Car makers will only be transparent about how their cars behave if they're obliged to by law.

Open source

Merely having access to the software's source code isn't enough. It must be legal to reuse the source code, for several reasons.

Morally, if Non-Specific Engines Ltd writes an algorithm that's better at saving lives than any other algorithm, shouldn't Acme Motors be obliged to used the safer algorithm in their cars, rather than forbidden?

Practically, you need software experts to audit the code. You want the code checked by an independent expert in the field of vehicle automation — not a business partner of the manufacturer — and that person will be a software developer.

If they use a similar concept in their own work later, Mom's Friendly Car Company could threaten to sue them, claiming they copied the code illegally. Software developers are rarely as rich as car companies; even the threat of a lawsuit would mean that in practice the code would go unchecked.

And again, morally, you can save lives here, by letting the developer reuse the good code.

Reproducible builds

Lastly, it needs to be possible to prove that the audited code is actually the code running in the car. You want an independent auditor to build the software for themself, in a development environment they trust, and get the exact same output as what's in the car. It must be possible to build the software reproducibly.

Otherwise checking the code is pointless — you still have to trust the car manufacturer, and you can't be sure the software's behaviour doesn't deviate in subtle ways in very specific situations. Maybe you don't care about any subtle differences, but maybe you do. The driver should at least be honest with you, and you can decide for yourself.

None of this will make sure a self-driving car is perfectly safe. All software has bugs. But at least you'll know the driver was acting in good faith.

Trade secrets and competitive advantage are not worth dying for.

…Or you could just trust the big friendly company… right?

BBC msPlayer

2007-09-07T21:52:00+00:00

The BBC recently launched a video-on-demand service called “iPlayer”. To ensure that copyright violators have to invest more time in copying each video, and to make it awkward for everyone else to view content that they're allowed to view*, the BBC decided to encapsulate their content in DRM—officially “digital rights management”, equally accurately “digital restrictions management”.
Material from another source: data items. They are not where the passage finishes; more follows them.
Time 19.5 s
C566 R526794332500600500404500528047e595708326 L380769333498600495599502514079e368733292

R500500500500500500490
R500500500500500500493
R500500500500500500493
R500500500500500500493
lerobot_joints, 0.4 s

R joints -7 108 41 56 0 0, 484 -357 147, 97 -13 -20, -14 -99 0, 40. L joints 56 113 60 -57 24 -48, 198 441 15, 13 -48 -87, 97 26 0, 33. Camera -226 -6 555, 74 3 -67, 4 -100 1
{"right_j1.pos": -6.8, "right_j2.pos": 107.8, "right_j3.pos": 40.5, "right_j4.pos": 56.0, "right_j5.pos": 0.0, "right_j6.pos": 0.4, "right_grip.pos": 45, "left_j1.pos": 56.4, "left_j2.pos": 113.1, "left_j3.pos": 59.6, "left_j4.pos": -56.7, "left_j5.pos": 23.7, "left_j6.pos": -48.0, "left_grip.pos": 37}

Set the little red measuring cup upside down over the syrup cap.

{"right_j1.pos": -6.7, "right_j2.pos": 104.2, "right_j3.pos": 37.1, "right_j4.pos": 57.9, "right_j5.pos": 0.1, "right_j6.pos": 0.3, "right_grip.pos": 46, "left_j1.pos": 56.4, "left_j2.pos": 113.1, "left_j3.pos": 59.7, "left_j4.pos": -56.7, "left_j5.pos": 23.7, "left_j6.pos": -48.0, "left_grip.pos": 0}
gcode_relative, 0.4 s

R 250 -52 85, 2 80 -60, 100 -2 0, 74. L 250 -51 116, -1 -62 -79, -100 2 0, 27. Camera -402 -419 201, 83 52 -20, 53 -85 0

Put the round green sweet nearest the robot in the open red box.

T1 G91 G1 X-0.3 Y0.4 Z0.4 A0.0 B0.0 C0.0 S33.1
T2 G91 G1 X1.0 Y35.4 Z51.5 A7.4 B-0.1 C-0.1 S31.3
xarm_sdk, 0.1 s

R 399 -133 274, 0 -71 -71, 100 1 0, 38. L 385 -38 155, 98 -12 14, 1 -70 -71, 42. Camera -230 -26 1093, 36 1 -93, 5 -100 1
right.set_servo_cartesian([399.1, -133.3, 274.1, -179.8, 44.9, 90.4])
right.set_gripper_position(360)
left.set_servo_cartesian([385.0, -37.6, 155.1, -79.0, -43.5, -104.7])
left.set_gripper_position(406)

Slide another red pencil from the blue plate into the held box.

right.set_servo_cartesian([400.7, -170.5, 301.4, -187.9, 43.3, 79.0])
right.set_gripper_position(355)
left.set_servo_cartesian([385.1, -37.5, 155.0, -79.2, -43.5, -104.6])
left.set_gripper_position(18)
They chose Microsoft to provide the DRM, ostensibly a good choice, since Microsoft have proven themselves adept at bundling obtrusive unwanted software along with software the customer actually wants—it was for this reason that they were convicted of operating a monopoly in the EU.

Unfortunately, Microsoft's DRM system only works on Microsoft's operating system, Windows; and even then, only on the five-year-old version, XP, which has since been superceded by Vista. Oddly, having better DRM capabilities is one of Vista's selling points. And it's odd that the British Broadcasting Corporation would choose to anoint Windows XP as its favourite operating system, since there isn't even a version of it that uses British English. (There is a Welsh version, because too many Welsh speakers started using Free Software.)

The BBC Trust maintains that it's a good idea to ask a convicted software monopoly to produce software whose purpose is to restrict users' capabilities, and that only runs when using the monopoly's operating system software.

A petition was sent to the UK government to protest against this decision. They've responded; an excerpt:

The BBC Trust made it a condition […] that the iPlayer is available to users of a range of operating systems, and has given a commitment that it will ensure that the BBC meets this demand as soon as possible. They will measure the BBC's progress on this every six months and publish the findings.

—iplayer - epetition response

Every six months. They're going to review their progress every six months. The government, the BBC Trust and the BBC don't seem to understand the pace at which technology, particularly internet-based technology, moves. The length of time it's taken the BBC to produce the iPlayer since announcing it is evidence of this. Hopefully such a long delay will harm Microsoft Windows Vista as much as it will harm Free Software.